Karakadzayi corrected this anomaly and the area managers are now fully empowered, they are now mini GMs as he liked to call them. The same empowerment concept was also extended to stations where Station Masters are now fully in charge of all activities and staff at their stations.

Because of Mike’s conceptual thinking and foresight he easily blended with the two boards (Board of Directors) that were appointed during his tenure.

Needless to observe, the entity operated without a board for a period of about two years and thanks to Mike’s strategic thinking the void was not so apparent.

As a visionary leader, after attentively listening to and thoroughly interrogating a presentation by one of his senior managers advocating for the introduction of the Balanced Scorecard system in the NRZ, Mike quickly embraced the idea and implemented it. Mike would not make emotional decisions or actions and was always ready to provide emotional mending to his followers.

Because of Mike’s stewardship mentality, at the height of economic woes in the country in the 2007/8 period he introduced five new intercity passenger train routes.

This idea was not viewed positively by some of his senior managers but he reasoned to them that the resources NRZ use belonged to the taxpayer and the same taxpayer should derive some direct benefit from them especially under such trying times.
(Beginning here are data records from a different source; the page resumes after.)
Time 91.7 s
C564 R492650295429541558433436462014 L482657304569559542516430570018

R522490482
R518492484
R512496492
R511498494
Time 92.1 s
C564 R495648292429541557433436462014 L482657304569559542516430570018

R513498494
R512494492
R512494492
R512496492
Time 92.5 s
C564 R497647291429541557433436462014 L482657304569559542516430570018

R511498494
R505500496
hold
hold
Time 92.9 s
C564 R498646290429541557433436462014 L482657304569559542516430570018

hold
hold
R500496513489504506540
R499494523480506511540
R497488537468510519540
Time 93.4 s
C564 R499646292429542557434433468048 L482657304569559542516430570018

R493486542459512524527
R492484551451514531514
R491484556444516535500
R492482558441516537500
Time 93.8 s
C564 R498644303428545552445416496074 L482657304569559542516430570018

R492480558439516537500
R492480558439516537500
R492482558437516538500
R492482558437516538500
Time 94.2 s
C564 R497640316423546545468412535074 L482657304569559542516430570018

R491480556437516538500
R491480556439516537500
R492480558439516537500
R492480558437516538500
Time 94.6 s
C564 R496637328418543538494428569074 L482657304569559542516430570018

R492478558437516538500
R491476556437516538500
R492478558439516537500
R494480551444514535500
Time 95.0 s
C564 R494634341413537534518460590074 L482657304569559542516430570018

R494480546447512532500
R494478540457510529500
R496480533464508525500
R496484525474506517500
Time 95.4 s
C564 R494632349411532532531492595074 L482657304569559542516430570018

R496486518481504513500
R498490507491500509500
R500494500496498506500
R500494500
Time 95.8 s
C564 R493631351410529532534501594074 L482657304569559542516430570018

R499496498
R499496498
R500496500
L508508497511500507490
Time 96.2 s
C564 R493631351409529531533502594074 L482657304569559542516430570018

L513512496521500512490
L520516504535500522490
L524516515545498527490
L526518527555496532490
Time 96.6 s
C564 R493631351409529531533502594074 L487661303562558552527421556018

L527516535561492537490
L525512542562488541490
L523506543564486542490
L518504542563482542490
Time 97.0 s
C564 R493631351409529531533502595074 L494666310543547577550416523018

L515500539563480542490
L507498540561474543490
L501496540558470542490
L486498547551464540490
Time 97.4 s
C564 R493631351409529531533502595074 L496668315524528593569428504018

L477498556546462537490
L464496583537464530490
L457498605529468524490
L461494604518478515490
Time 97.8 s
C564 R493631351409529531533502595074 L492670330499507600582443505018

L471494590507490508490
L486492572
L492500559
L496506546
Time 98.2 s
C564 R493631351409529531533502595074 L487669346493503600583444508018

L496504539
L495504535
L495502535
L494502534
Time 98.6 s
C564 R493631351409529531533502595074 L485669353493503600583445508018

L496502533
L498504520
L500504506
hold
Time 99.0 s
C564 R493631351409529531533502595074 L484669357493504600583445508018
I therefore find it befitting to say rest in eternal peace Mike Tichafa Karakadzai — a strategist par excellence, mentor, emotional healer, steward, freedom fighter and servant leader. I also challenge the NRZ management to advance Mike’s dreams for the organisation and to emulate his leadership style.

Finally, I call upon the country at large, as it emerges out of the doldrums, to join the world in embracing the emerging concept of servant leadership.